Maintenance of teeth present in children with hypodontia may enhance orthodontic management options for future space redistribution, while concomitantly reducing the potential number of implant units required. Preventable diseases, including caries and tooth wear, complicate treatment planning and increase the need for prosthetic rehabilitation. It is, therefore, the goal of the primary dental care practitioner to deliver targeted preventive care to patients with hypodontia, to include targeted fluoride therapy, fissure sealants, oral hygiene advice, diet analysis, and 3-monthly clinical recall and 6-monthly radiographic review for those at high caries risk, in line with widely accepted guidelines.18,20,29

As the siblings age, their presenting complaints are likely to evolve. The psychosocial impact of oligodontia may impact quality of life, and should be considered alongside maintenance of oral health and function in any future multidisciplinary planning and shared care with the primary dental care team.
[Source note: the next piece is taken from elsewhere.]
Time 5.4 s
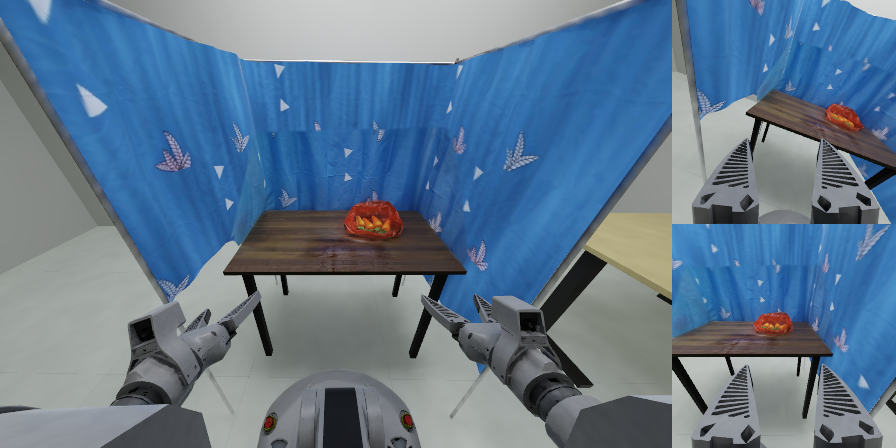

Access to primary dental care services for children in England is poor, with 41.4% not visiting an NHS dentist in 2018.25 These cases highlight the importance of early access and preventive care for patients at high risk of dental disease, and particularly for patients with complex dentitions where the consequences of preventable tooth loss are arguably more severe. Approximately one-quarter of 5-year-old children in England have visible decay, and this rises to one-third of 5-year-old children in the northwest of England, where this case series is set.26,27 Hence, the child population has a critical need for primary care-led, evidence-based preventive dental care, and for facilitated access via campaigns such as the British Society of Paediatric Dentistry's ‘Dental Check by 1’. For all children who are not brought as regular dental attenders, the importance of each primary care contact is heightened.

The general dental practitioner serves as a gateway to multidisciplinary care and as an established contact to the family. Early recognition of abnormalities of tooth eruption allows prompt referral to a specialist in paediatric dentistry. Paediatric dentists can assist in the investigation and diagnosis of dental anomalies, while the known and trusted general dental practitioner continues to deliver preventive care in the local family unit. The paediatric dentist can make onward referral to a multidisciplinary team at an appropriate developmental age, while planning interventions to address aesthetic and functional concerns as soon as they arise. Furthermore, early paediatric specialist involvement may be helpful in patients with dental anxiety who require pharmacological intervention, supported by acclimatization and non-pharmacological behavioural modification that is most appropriately delivered in the primary care setting. Patients with oligodontia may also wish to access the advice of a geneticist, which the paediatric dentistry team is well placed to facilitate. Communication between primary care and specialist teams is key to ensuring shared care with optimal patient outcomes and experiences for children with oligodontia.